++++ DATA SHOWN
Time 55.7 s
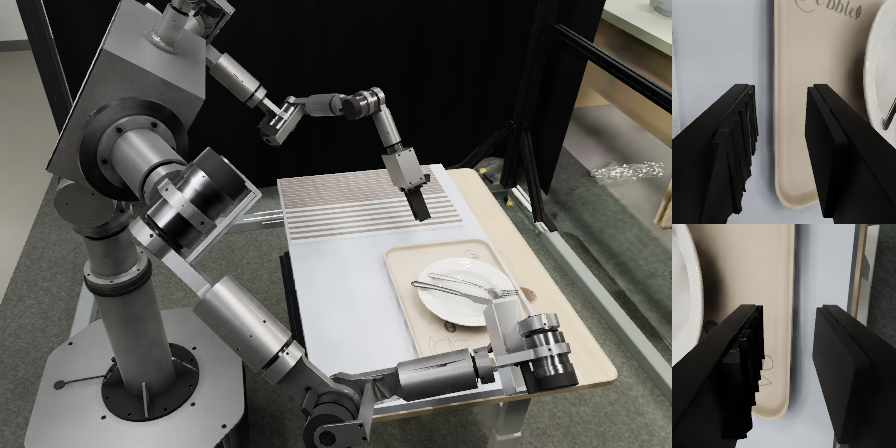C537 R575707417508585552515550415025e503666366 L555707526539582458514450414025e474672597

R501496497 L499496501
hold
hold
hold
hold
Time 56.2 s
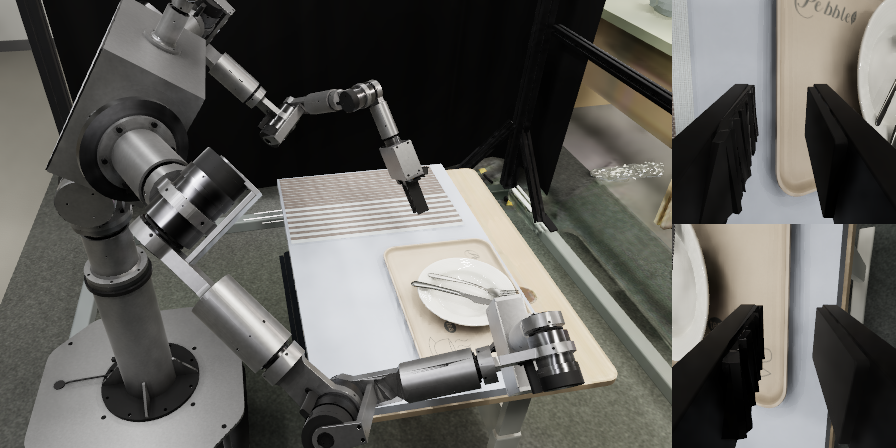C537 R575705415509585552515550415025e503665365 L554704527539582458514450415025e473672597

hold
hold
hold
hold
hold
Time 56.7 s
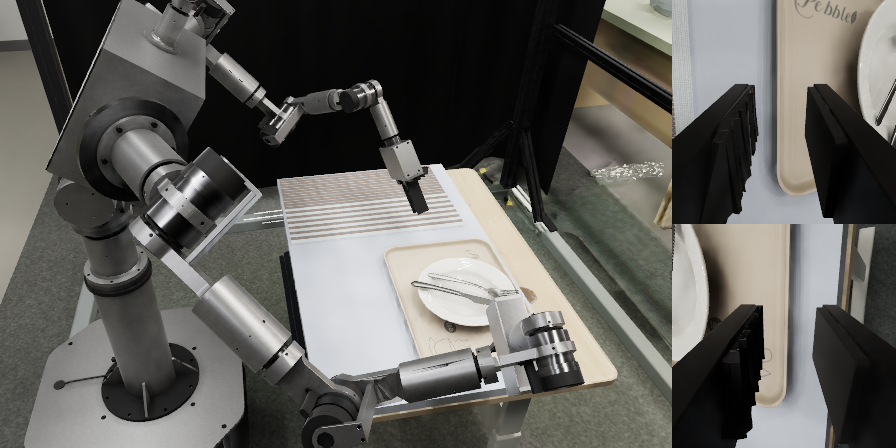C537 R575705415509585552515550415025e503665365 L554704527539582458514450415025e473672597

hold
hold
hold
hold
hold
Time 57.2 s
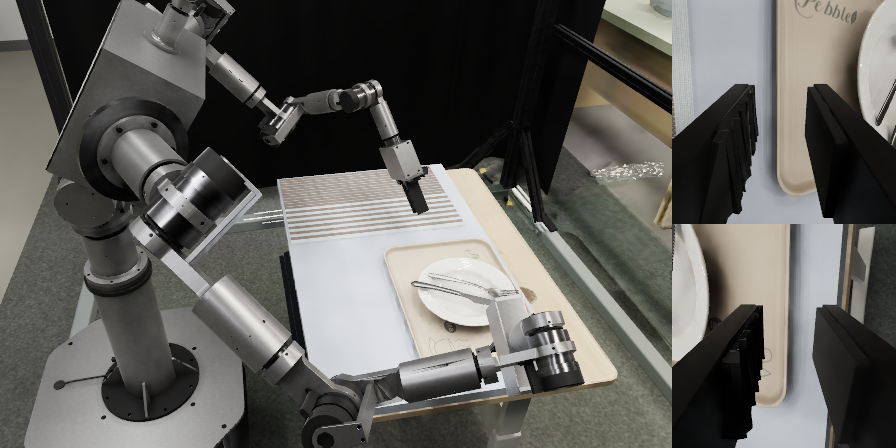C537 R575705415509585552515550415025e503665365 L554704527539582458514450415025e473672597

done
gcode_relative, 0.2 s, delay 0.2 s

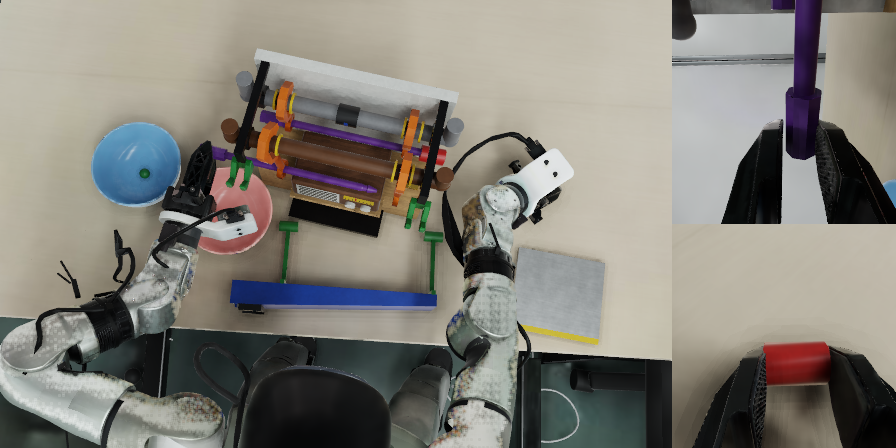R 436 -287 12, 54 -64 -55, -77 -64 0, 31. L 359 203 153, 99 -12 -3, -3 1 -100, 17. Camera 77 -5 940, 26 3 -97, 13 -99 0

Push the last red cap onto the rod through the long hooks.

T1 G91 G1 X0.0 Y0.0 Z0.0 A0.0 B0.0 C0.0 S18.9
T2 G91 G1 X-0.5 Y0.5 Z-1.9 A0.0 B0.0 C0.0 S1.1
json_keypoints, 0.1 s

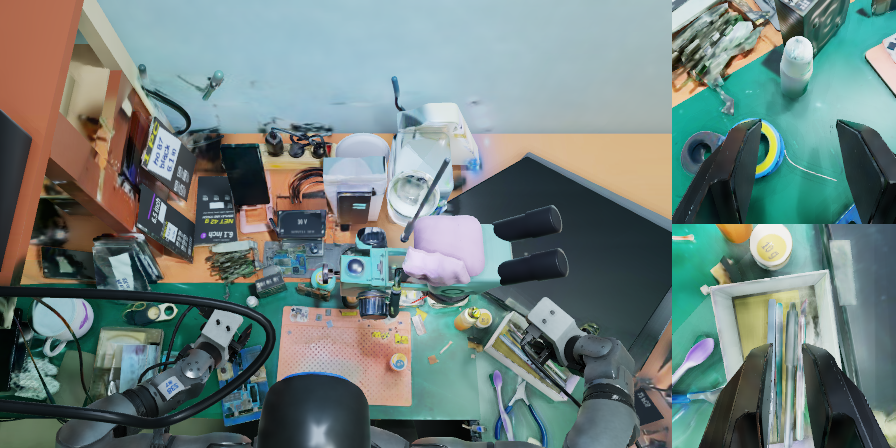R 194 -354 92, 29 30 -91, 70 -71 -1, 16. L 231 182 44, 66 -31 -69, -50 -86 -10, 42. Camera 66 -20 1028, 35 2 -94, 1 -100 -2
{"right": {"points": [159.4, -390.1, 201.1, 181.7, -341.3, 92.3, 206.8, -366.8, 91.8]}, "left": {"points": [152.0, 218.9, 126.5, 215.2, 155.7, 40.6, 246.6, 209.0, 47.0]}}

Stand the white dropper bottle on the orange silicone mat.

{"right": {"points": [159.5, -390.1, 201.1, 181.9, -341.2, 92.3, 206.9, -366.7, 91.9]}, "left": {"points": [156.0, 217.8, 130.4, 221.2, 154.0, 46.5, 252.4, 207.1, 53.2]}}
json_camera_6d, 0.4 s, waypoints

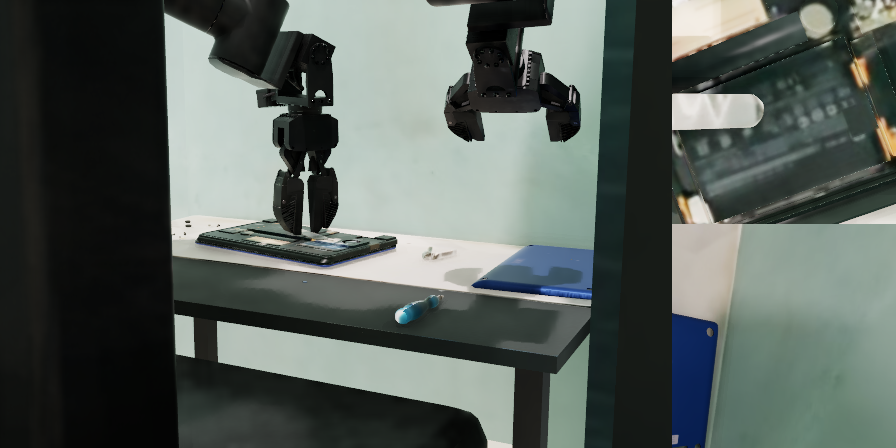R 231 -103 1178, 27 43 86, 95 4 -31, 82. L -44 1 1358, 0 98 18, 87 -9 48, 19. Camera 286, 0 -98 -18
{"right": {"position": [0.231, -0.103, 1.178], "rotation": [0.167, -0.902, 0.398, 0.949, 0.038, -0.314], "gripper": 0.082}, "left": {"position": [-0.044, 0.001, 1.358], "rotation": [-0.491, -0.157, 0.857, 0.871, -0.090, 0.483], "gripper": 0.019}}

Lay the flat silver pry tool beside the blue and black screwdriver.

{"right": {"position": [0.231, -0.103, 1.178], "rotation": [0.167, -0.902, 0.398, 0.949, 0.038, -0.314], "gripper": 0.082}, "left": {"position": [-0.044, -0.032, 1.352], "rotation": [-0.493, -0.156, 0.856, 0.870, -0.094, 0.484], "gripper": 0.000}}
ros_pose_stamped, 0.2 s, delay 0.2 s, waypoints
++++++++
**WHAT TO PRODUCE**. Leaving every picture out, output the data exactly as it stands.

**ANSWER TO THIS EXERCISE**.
Time 55.7 s
C537 R575707417508585552515550415025e503666366 L555707526539582458514450414025e474672597

R501496497 L499496501
hold
hold
hold
hold
Time 56.2 s
C537 R575705415509585552515550415025e503665365 L554704527539582458514450415025e473672597

hold
hold
hold
hold
hold
Time 56.7 s
C537 R575705415509585552515550415025e503665365 L554704527539582458514450415025e473672597

hold
hold
hold
hold
hold
Time 57.2 s
C537 R575705415509585552515550415025e503665365 L554704527539582458514450415025e473672597

done
gcode_relative, 0.2 s, delay 0.2 s

R 436 -287 12, 54 -64 -55, -77 -64 0, 31. L 359 203 153, 99 -12 -3, -3 1 -100, 17. Camera 77 -5 940, 26 3 -97, 13 -99 0

Push the last red cap onto the rod through the long hooks.

T1 G91 G1 X0.0 Y0.0 Z0.0 A0.0 B0.0 C0.0 S18.9
T2 G91 G1 X-0.5 Y0.5 Z-1.9 A0.0 B0.0 C0.0 S1.1
json_keypoints, 0.1 s

R 194 -354 92, 29 30 -91, 70 -71 -1, 16. L 231 182 44, 66 -31 -69, -50 -86 -10, 42. Camera 66 -20 1028, 35 2 -94, 1 -100 -2
{"right": {"points": [159.4, -390.1, 201.1, 181.7, -341.3, 92.3, 206.8, -366.8, 91.8]}, "left": {"points": [152.0, 218.9, 126.5, 215.2, 155.7, 40.6, 246.6, 209.0, 47.0]}}

Stand the white dropper bottle on the orange silicone mat.

{"right": {"points": [159.5, -390.1, 201.1, 181.9, -341.2, 92.3, 206.9, -366.7, 91.9]}, "left": {"points": [156.0, 217.8, 130.4, 221.2, 154.0, 46.5, 252.4, 207.1, 53.2]}}
json_camera_6d, 0.4 s, waypoints

R 231 -103 1178, 27 43 86, 95 4 -31, 82. L -44 1 1358, 0 98 18, 87 -9 48, 19. Camera 286, 0 -98 -18
{"right": {"position": [0.231, -0.103, 1.178], "rotation": [0.167, -0.902, 0.398, 0.949, 0.038, -0.314], "gripper": 0.082}, "left": {"position": [-0.044, 0.001, 1.358], "rotation": [-0.491, -0.157, 0.857, 0.871, -0.090, 0.483], "gripper": 0.019}}

Lay the flat silver pry tool beside the blue and black screwdriver.

{"right": {"position": [0.231, -0.103, 1.178], "rotation": [0.167, -0.902, 0.398, 0.949, 0.038, -0.314], "gripper": 0.082}, "left": {"position": [-0.044, -0.032, 1.352], "rotation": [-0.493, -0.156, 0.856, 0.870, -0.094, 0.484], "gripper": 0.000}}
ros_pose_stamped, 0.2 s, delay 0.2 s, waypoints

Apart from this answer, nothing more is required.